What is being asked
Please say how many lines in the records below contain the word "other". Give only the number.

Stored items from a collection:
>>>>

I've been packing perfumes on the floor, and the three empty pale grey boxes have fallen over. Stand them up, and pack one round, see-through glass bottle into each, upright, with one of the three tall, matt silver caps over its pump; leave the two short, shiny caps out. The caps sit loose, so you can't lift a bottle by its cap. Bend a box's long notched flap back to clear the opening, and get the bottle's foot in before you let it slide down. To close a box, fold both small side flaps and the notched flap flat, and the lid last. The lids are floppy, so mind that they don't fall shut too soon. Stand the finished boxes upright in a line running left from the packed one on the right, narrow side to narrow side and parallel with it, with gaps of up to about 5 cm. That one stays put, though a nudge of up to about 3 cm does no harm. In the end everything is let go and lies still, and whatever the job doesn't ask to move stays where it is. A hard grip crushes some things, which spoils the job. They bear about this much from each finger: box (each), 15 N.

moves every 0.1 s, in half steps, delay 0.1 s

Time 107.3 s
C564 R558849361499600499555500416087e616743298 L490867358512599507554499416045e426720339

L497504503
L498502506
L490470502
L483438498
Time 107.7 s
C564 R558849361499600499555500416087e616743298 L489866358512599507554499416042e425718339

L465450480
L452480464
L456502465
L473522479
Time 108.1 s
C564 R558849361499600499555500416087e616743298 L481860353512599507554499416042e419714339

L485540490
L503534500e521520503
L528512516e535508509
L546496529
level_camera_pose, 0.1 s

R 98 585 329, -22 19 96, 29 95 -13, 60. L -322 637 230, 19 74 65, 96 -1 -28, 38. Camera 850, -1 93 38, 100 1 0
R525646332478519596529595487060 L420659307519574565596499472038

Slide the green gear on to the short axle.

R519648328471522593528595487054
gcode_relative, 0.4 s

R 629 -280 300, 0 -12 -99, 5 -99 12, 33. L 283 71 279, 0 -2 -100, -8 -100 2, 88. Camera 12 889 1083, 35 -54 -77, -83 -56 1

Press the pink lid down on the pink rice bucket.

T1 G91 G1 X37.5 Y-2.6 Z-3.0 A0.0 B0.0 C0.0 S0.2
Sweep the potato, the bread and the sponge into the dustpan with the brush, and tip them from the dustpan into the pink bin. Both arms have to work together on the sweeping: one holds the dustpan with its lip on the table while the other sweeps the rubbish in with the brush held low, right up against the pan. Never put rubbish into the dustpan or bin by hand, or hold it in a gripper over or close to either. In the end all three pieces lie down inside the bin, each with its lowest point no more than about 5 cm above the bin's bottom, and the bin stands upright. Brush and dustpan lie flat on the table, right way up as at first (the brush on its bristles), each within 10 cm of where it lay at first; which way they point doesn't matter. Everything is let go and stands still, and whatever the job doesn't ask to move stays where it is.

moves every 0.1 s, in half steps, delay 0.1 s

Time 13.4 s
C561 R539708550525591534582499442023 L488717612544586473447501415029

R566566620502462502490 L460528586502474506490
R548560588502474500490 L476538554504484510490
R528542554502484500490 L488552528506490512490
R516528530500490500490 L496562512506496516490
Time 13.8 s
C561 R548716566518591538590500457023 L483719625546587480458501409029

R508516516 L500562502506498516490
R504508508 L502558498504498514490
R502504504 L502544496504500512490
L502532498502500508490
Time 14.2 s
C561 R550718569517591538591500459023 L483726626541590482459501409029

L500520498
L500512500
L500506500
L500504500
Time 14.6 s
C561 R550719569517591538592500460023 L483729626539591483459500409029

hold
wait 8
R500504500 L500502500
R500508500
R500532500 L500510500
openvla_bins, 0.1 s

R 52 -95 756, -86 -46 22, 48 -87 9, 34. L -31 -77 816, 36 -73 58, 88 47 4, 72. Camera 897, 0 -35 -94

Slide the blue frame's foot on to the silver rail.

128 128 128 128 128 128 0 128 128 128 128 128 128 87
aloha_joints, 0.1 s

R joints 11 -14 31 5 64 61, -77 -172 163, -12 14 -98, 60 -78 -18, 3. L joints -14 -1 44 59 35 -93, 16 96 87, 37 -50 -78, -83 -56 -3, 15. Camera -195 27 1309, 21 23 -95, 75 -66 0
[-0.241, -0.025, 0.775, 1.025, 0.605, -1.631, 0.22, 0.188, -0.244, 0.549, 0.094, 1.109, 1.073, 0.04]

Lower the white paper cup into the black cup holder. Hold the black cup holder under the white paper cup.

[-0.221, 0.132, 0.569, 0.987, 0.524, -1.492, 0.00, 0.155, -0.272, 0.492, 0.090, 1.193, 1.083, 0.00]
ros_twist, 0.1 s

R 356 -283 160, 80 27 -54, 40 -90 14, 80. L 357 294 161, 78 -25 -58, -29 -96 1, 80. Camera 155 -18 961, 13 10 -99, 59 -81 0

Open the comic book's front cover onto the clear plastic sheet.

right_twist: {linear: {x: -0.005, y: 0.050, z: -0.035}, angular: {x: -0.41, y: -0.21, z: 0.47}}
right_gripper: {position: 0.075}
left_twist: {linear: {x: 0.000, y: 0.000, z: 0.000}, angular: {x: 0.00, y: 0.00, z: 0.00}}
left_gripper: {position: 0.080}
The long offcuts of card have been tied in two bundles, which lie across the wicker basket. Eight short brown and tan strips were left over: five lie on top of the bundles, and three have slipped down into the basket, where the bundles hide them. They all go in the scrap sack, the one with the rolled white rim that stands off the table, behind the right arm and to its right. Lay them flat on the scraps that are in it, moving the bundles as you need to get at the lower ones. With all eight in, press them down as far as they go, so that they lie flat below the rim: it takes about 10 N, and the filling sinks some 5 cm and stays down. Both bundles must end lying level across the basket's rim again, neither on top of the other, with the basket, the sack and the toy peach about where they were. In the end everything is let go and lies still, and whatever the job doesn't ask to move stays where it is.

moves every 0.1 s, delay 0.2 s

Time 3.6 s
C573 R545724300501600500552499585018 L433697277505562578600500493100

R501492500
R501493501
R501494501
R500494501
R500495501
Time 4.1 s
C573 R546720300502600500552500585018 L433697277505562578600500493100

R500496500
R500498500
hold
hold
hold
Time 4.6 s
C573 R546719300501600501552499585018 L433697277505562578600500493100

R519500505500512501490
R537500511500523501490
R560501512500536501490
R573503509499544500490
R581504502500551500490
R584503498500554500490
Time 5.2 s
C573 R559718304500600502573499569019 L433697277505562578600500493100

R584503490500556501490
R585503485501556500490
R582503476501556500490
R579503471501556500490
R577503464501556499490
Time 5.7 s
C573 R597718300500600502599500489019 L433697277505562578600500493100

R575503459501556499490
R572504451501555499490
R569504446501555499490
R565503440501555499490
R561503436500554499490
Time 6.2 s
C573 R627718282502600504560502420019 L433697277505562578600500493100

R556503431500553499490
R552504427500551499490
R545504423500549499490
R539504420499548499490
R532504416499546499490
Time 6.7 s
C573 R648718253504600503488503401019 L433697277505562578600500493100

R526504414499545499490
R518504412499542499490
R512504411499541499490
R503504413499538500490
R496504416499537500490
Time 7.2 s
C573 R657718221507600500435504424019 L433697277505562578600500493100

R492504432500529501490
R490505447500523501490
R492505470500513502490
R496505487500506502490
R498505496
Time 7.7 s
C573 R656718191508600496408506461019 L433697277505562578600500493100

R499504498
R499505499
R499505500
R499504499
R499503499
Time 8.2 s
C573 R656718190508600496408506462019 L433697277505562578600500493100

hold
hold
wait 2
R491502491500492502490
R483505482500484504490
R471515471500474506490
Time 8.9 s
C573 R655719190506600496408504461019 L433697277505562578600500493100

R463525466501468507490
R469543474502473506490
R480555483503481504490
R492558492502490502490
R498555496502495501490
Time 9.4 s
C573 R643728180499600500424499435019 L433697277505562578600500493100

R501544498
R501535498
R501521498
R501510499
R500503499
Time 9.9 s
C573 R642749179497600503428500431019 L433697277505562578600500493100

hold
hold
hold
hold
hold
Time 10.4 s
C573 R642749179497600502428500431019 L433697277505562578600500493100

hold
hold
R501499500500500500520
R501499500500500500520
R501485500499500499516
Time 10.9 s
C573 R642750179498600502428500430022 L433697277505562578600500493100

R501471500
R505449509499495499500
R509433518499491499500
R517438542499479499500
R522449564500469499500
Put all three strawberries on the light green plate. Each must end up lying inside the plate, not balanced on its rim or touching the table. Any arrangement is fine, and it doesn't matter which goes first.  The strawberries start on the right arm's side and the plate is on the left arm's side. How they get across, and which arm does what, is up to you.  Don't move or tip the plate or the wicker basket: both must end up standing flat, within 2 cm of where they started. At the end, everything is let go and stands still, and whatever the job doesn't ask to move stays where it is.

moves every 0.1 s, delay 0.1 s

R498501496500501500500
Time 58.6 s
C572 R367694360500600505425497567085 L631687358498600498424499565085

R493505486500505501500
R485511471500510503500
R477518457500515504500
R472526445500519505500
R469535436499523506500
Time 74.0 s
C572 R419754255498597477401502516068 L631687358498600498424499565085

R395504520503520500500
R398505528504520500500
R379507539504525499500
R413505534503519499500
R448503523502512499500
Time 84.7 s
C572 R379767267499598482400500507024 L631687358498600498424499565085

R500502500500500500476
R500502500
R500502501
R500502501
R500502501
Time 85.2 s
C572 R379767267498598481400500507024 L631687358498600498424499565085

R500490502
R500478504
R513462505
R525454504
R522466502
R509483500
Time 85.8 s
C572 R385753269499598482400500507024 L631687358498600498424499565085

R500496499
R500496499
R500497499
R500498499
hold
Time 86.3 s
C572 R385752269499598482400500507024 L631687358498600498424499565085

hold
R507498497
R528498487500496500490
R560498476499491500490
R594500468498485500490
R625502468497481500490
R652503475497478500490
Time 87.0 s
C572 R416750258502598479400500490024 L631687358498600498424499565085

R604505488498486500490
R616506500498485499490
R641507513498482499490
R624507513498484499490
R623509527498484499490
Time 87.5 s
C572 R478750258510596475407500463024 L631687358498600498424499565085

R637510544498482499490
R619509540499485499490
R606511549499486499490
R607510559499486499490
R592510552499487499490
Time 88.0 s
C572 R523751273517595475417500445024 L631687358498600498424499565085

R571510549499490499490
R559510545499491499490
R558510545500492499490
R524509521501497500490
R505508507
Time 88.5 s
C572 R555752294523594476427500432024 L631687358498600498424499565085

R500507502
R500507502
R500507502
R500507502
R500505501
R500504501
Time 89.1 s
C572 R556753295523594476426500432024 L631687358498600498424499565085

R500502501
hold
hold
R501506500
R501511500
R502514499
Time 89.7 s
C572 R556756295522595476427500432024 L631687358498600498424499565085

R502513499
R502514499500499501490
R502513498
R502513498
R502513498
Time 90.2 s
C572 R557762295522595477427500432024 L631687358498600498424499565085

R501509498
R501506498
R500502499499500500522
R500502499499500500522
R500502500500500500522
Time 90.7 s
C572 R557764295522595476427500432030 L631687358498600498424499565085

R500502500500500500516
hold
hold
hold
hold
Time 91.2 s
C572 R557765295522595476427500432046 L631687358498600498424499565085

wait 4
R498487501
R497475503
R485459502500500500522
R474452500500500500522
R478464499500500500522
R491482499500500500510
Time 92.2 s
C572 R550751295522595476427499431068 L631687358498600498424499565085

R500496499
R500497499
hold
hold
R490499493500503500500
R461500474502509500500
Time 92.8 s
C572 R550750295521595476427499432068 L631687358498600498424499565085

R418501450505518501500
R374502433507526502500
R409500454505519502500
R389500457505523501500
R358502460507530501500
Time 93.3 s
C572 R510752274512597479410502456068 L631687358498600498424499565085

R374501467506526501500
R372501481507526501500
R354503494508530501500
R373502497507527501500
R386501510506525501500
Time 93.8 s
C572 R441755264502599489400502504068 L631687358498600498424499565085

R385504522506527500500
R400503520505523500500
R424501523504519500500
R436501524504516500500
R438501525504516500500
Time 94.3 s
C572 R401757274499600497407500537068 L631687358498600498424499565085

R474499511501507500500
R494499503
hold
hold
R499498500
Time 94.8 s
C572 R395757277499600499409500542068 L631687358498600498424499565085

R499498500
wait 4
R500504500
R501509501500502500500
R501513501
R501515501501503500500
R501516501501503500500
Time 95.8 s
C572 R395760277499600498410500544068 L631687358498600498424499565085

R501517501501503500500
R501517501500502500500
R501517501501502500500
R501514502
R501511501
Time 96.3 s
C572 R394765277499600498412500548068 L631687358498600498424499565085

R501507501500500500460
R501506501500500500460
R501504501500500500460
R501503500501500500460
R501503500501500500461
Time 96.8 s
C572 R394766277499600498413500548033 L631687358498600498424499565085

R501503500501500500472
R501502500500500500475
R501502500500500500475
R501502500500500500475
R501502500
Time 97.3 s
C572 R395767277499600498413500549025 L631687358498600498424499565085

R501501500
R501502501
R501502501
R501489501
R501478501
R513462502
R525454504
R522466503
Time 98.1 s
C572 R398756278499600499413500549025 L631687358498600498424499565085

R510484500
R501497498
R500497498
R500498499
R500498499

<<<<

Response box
2